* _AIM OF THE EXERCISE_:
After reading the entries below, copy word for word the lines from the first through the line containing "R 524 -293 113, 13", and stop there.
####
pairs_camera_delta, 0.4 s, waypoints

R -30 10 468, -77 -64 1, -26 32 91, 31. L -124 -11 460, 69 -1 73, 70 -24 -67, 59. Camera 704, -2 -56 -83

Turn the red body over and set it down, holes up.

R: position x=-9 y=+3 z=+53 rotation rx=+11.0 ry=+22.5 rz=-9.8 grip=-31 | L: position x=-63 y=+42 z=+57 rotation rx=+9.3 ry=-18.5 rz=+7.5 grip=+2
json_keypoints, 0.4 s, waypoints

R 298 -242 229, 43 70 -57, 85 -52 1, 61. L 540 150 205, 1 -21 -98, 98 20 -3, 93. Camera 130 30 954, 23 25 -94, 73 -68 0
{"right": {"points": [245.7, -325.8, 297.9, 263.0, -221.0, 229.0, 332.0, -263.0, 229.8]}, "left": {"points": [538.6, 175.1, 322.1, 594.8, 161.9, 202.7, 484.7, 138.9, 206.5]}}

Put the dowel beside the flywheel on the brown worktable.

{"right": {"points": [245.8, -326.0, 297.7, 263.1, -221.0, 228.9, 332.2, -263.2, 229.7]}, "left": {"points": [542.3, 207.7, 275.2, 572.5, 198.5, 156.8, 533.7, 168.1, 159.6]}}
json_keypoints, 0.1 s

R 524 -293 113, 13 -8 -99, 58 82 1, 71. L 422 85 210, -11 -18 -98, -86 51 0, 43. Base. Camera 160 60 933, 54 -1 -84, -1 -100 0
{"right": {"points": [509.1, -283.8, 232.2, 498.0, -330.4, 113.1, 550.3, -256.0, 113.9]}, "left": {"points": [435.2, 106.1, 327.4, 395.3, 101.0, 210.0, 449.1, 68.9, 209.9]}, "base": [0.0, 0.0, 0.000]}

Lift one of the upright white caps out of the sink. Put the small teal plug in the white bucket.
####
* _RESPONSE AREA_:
pairs_camera_delta, 0.4 s, waypoints

R -30 10 468, -77 -64 1, -26 32 91, 31. L -124 -11 460, 69 -1 73, 70 -24 -67, 59. Camera 704, -2 -56 -83

Turn the red body over and set it down, holes up.

R: position x=-9 y=+3 z=+53 rotation rx=+11.0 ry=+22.5 rz=-9.8 grip=-31 | L: position x=-63 y=+42 z=+57 rotation rx=+9.3 ry=-18.5 rz=+7.5 grip=+2
json_keypoints, 0.4 s, waypoints

R 298 -242 229, 43 70 -57, 85 -52 1, 61. L 540 150 205, 1 -21 -98, 98 20 -3, 93. Camera 130 30 954, 23 25 -94, 73 -68 0
{"right": {"points": [245.7, -325.8, 297.9, 263.0, -221.0, 229.0, 332.0, -263.0, 229.8]}, "left": {"points": [538.6, 175.1, 322.1, 594.8, 161.9, 202.7, 484.7, 138.9, 206.5]}}

Put the dowel beside the flywheel on the brown worktable.

{"right": {"points": [245.8, -326.0, 297.7, 263.1, -221.0, 228.9, 332.2, -263.2, 229.7]}, "left": {"points": [542.3, 207.7, 275.2, 572.5, 198.5, 156.8, 533.7, 168.1, 159.6]}}
json_keypoints, 0.1 s

R 524 -293 113, 13 -8 -99, 58 82 1, 71. L 422 85 210, -11 -18 -98, -86 51 0, 43. Base. Camera 160 60 933, 54 -1 -84, -1 -100 0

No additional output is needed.